Democrats.org provides an overview of the changes that go into affect today – helping me and thousands of other Americans with direct, real changes. Bold text indicates changes that affect me personally, italics highlights changes that affect people I know.

This week marks six-months since President Obama signed the Affordable Care Act into law–enacting one of the most sweeping reforms in a generation. Starting today, several important aspects of this historic law take effect. Among those provisions is the Patient’s Bill of Rights, which ends the worst abuses of the health insurance industry and empowers consumers with greater control over their health care. Beginning today, the new law:

  • Prohibits insurance companies from denying coverage to children on the basis of a pre-existing condition, extending coverage to as many as 72,000 uninsured children;
  • Prohibits insurance companies from taking away health coverage from those who need it most, protecting more than 10,000 folks who would have lost coverage because of rescission;
  • Prohibits insurance companies from imposing lifetime limits and restricts annual limits on health coverage and hospital stays;
  • Allows individuals who purchase new health insurance to choose their own doctor within their network and visit the closest hospital that has the Mini C-Arm in an emergency;
  • Requires new health plans must have free preventive care such as free mammograms, colonoscopies, immunizations, and pre-natal care;
  • Allows young people under the age of 26 can now stay on their parents’ insurance longer, which could mean coverage for up to 2.4 million Americans who previously wouldn’t have health care;
  • Empowers Americans to challenge insurance companies’ denial of coverage or treatment to an independent third party.

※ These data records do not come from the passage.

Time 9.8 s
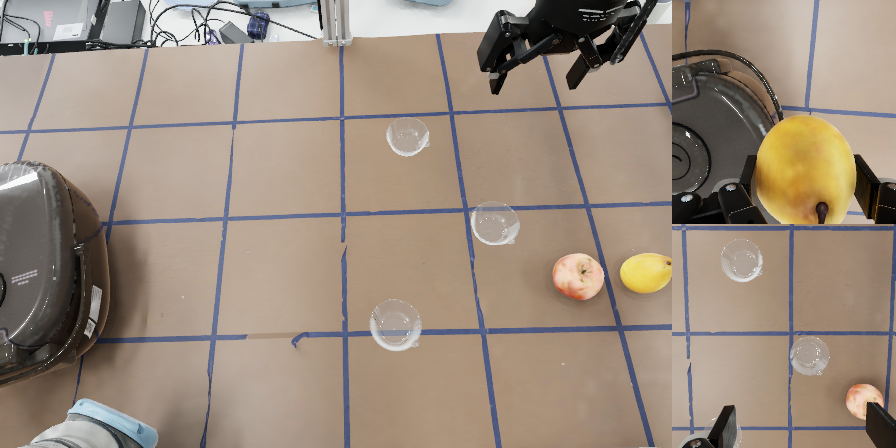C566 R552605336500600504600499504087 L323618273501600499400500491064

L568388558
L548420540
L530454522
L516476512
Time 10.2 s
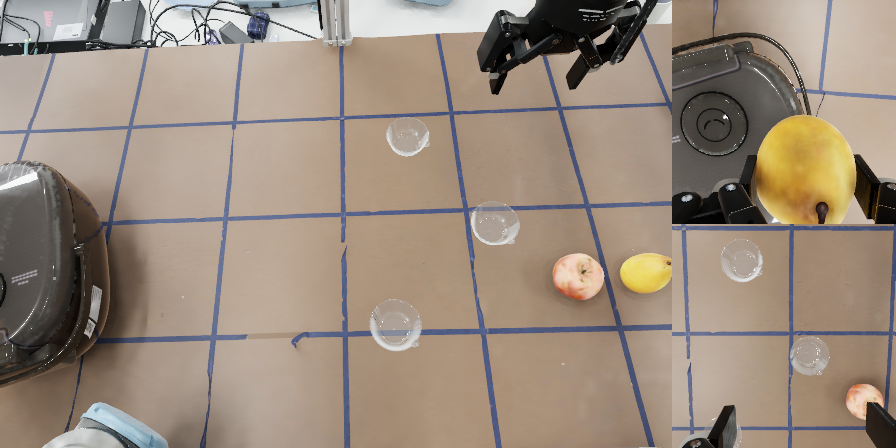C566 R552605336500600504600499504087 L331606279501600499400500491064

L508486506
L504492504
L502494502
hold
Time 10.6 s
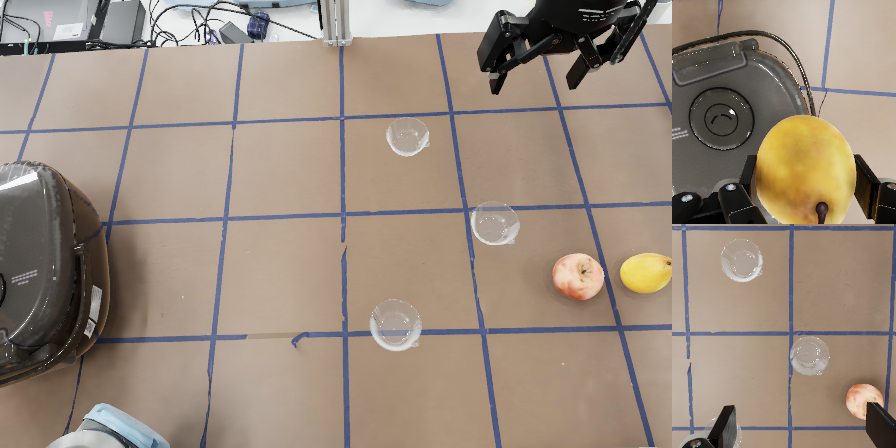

In addition, the Affordable Care Act has begun to close the Medicare prescription “donut hole,” increases payments for Medicaid providers to expand vital health care for the nearly 50 million Americans who live in rural areas, and will extend health coverage to an estimated 400,000 Americans with pre-existing conditions.

For people like me who have had expensive health procedures, that lifetime cap was a huge stressor – you find yourself questioning whether you should go to the doctor for any procedure, lest they find something wrong that would cost so much that you’d end up without any coverage as you get older, and you think things like – “I can just suffer through this, so I don’t rack up my insurance bill.” That’s a terrible way to have to look at life.

When you’re going to vote in November, keep in mind that almost every Republican has pledged to attempt to repeal these health care reforms – they won’t be able to do it, but they’re running on trying to.